Sweet Wormwood via West Seed Farm

Meanwhile in the 1960’s, Dr. Tu began developing a treatment for malaria, a deadly disease transmitted by mosquitos. She searched through historical documents of Chinese medicine for treatments against fever. Dr. Tu’s research group found that sweet wormwood appeared in hundreds of Chinese medicine recipes for treating fever (Figure 3). She initially found mixed results in treating rodent malaria with the extract from sweet wormwood. In response to this, Dr. Tu studied recipes of Ge Hong (340 A.D.) and discovered a cold extraction method to isolate the active ingredients from sweet wormwood. The results were very successful, as the drug Arteminsinin was discovered. Using Arteminsinin in combination with other anti-malarial drugs has been effective in significantly reducing malaria rates globally. The drug has been hypothesized to act through the Kelch 13 protein, which is related to delayed parasite clearance.

Today, there tends to be the perception that many drugs we use now are synthesized and engineered by humans. Some believe that we are past the age of “traditional” medicine. Yet, over the years, the discoveries of these three scientists have saved countless lives from devastating parasitic diseases. The stories of their research processes and scientific methods are fascinating, and demonstrate that many of the most effective drugs can come from studying nature and medicinal remedies of the past.
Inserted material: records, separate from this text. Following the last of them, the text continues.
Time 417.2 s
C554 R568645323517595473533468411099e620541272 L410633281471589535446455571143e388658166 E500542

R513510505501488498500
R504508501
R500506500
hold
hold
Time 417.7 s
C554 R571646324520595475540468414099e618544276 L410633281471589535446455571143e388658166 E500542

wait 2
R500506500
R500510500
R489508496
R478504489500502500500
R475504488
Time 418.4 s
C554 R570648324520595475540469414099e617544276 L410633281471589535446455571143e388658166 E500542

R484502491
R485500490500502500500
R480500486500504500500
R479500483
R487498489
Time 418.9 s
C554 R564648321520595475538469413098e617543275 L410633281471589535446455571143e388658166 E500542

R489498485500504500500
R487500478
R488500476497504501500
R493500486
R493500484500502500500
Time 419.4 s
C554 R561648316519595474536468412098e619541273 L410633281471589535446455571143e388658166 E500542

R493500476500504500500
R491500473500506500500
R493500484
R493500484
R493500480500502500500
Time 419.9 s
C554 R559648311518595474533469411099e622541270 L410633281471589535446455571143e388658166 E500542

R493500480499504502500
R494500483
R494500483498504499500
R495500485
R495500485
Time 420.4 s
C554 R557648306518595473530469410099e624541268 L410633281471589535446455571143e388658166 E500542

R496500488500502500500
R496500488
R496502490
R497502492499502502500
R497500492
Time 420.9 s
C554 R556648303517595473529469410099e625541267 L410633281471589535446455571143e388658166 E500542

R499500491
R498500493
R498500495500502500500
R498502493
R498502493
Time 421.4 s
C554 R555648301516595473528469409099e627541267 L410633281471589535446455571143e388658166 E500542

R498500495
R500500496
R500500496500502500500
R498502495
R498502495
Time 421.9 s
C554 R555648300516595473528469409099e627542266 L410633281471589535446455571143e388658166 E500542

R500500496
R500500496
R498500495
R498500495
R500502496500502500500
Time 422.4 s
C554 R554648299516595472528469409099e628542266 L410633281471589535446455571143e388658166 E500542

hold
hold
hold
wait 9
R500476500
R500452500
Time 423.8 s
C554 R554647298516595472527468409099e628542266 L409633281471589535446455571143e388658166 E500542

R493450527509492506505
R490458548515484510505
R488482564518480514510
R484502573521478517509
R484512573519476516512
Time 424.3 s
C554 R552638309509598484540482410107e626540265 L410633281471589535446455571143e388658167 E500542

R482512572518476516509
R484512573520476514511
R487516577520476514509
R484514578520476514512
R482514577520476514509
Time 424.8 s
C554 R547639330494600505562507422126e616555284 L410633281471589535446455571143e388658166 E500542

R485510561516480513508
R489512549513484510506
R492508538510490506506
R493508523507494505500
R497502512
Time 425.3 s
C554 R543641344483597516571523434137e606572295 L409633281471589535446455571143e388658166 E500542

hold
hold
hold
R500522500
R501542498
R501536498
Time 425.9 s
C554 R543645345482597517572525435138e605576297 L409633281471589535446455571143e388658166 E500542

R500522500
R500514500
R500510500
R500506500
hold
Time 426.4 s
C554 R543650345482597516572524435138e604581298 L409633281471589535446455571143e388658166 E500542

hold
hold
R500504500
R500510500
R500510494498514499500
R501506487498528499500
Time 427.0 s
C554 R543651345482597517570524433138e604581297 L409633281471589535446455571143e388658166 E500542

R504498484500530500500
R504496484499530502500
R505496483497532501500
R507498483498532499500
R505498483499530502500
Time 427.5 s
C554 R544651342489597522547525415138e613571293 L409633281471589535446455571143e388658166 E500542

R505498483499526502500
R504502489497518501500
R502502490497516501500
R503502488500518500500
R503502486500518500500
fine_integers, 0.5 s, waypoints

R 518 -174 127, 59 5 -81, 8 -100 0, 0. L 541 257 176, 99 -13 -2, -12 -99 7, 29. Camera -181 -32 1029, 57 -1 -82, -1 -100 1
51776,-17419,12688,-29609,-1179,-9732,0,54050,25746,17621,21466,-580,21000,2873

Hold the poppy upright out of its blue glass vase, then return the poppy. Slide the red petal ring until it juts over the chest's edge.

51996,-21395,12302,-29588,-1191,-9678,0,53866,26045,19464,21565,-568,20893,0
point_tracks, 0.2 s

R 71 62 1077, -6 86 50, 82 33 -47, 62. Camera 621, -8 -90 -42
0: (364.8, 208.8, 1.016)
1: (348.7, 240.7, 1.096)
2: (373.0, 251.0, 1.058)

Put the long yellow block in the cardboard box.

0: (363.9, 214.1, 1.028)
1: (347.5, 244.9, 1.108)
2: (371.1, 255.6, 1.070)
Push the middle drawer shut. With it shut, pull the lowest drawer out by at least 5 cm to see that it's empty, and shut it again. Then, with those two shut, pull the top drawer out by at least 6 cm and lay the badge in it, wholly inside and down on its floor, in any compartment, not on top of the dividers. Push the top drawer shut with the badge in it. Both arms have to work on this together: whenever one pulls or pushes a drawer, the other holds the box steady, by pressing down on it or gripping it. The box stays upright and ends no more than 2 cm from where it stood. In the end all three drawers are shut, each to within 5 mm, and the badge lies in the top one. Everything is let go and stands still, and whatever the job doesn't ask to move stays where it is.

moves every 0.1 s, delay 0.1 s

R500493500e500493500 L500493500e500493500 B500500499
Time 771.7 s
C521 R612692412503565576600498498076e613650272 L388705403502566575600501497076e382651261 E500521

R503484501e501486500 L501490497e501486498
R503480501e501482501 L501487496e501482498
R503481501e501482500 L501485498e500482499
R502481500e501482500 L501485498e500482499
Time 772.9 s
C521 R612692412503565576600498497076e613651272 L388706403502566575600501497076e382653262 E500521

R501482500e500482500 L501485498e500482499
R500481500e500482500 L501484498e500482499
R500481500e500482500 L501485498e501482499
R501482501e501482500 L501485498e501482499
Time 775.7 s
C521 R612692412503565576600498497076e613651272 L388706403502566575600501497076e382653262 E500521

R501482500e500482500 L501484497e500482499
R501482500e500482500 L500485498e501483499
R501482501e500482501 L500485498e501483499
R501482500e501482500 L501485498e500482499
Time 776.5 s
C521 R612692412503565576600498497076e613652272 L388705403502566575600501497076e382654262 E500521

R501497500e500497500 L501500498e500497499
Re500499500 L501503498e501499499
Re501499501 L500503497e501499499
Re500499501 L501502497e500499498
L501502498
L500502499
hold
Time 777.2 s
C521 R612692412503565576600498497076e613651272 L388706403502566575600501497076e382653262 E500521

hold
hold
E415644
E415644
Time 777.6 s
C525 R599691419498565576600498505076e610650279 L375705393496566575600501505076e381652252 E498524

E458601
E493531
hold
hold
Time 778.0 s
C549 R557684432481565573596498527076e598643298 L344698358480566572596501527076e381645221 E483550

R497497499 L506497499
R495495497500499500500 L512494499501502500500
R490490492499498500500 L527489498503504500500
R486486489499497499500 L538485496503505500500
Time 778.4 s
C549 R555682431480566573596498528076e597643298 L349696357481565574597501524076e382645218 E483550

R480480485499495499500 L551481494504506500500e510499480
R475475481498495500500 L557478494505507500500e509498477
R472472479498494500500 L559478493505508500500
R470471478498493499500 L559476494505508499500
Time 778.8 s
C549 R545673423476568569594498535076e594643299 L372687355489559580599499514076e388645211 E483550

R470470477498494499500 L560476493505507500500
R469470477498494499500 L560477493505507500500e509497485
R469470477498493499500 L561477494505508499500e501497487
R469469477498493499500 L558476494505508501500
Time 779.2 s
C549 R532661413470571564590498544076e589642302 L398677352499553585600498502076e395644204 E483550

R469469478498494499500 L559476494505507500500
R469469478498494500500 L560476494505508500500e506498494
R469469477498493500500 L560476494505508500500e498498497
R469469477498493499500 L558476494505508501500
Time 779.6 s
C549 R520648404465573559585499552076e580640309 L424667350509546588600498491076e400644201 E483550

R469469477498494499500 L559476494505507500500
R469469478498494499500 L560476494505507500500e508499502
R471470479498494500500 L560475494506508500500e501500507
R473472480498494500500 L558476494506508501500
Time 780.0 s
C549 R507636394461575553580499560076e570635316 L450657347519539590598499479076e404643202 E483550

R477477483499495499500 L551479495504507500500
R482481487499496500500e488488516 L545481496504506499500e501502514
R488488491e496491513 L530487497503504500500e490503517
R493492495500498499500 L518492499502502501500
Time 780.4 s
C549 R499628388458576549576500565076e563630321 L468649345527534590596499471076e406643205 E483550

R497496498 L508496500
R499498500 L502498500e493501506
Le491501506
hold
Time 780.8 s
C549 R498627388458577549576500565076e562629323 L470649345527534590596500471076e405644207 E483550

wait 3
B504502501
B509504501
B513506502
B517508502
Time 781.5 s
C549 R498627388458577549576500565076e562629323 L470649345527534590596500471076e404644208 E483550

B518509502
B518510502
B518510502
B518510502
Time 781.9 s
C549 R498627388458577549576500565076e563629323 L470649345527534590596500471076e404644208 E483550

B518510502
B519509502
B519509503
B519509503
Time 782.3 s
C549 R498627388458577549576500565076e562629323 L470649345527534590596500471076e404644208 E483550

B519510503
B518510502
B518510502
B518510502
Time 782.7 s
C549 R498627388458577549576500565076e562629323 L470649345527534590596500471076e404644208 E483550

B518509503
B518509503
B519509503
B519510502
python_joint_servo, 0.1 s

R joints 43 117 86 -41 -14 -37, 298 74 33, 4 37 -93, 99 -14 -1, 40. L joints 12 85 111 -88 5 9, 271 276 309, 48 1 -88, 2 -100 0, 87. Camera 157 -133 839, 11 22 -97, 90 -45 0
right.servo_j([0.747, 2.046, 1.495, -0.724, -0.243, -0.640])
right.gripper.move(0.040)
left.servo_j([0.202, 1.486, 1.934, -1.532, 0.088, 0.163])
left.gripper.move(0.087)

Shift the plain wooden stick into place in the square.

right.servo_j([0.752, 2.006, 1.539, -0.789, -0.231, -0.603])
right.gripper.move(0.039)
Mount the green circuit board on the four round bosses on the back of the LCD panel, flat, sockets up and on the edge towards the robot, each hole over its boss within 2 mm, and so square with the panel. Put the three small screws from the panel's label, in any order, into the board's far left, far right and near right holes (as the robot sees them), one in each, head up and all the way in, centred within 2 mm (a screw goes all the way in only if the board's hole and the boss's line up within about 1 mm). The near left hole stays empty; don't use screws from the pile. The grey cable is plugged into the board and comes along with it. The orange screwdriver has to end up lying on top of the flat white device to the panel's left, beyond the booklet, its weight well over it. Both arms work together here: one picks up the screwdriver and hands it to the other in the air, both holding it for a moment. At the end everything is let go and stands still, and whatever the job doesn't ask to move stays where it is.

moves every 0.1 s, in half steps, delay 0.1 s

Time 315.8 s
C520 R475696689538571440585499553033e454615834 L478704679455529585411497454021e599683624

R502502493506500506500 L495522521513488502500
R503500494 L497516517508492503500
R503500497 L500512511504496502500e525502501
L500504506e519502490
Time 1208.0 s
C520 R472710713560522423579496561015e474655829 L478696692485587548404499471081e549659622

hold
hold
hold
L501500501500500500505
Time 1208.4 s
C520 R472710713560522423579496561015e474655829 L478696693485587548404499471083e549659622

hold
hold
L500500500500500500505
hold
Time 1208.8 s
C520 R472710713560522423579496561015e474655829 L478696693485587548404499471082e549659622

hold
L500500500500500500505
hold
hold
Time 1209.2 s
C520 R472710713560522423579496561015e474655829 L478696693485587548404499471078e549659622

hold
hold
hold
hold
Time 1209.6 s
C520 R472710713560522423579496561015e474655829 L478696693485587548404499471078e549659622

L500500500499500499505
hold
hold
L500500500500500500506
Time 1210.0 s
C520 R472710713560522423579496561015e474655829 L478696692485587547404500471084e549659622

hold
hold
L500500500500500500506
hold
Dr. Ōmura and Dr. Campbell created Ivermectin from extracts of bacteria. With the help of old Chinese traditional medicine, Dr. Tu found Arteminsinin from the sweet wormwood. These Nobel laureates illustrate the power of optimizing what is already abundant in nature. There may be many more cures locked away in the soil, in the plants, waiting for us to discover them. Therefore, when searching for cures, we must not let hubris blind us from the wonders of nature.